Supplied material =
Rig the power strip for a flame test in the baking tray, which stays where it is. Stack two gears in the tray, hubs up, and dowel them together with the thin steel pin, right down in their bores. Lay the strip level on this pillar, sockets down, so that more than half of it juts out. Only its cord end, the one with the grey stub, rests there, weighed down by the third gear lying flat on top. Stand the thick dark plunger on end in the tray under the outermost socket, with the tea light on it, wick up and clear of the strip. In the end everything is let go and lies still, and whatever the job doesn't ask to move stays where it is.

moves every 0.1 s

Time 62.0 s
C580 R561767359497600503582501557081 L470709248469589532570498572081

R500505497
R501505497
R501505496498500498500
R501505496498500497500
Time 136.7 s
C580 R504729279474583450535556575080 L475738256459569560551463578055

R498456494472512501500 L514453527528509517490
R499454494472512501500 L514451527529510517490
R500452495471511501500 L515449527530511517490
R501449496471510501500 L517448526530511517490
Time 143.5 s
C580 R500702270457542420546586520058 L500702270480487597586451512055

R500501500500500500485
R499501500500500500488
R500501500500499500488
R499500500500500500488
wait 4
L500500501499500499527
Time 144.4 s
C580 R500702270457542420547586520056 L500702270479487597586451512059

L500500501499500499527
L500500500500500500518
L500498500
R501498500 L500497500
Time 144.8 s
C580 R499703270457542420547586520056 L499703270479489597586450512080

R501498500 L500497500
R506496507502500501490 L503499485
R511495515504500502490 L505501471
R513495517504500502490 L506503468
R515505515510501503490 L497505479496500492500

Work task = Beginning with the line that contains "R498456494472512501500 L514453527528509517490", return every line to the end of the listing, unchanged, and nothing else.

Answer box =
R498456494472512501500 L514453527528509517490
R499454494472512501500 L514451527529510517490
R500452495471511501500 L515449527530511517490
R501449496471510501500 L517448526530511517490
Time 143.5 s
C580 R500702270457542420546586520058 L500702270480487597586451512055

R500501500500500500485
R499501500500500500488
R500501500500499500488
R499500500500500500488
wait 4
L500500501499500499527
Time 144.4 s
C580 R500702270457542420547586520056 L500702270479487597586451512059

L500500501499500499527
L500500500500500500518
L500498500
R501498500 L500497500
Time 144.8 s
C580 R499703270457542420547586520056 L499703270479489597586450512080

R501498500 L500497500
R506496507502500501490 L503499485
R511495515504500502490 L505501471
R513495517504500502490 L506503468
R515505515510501503490 L497505479496500492500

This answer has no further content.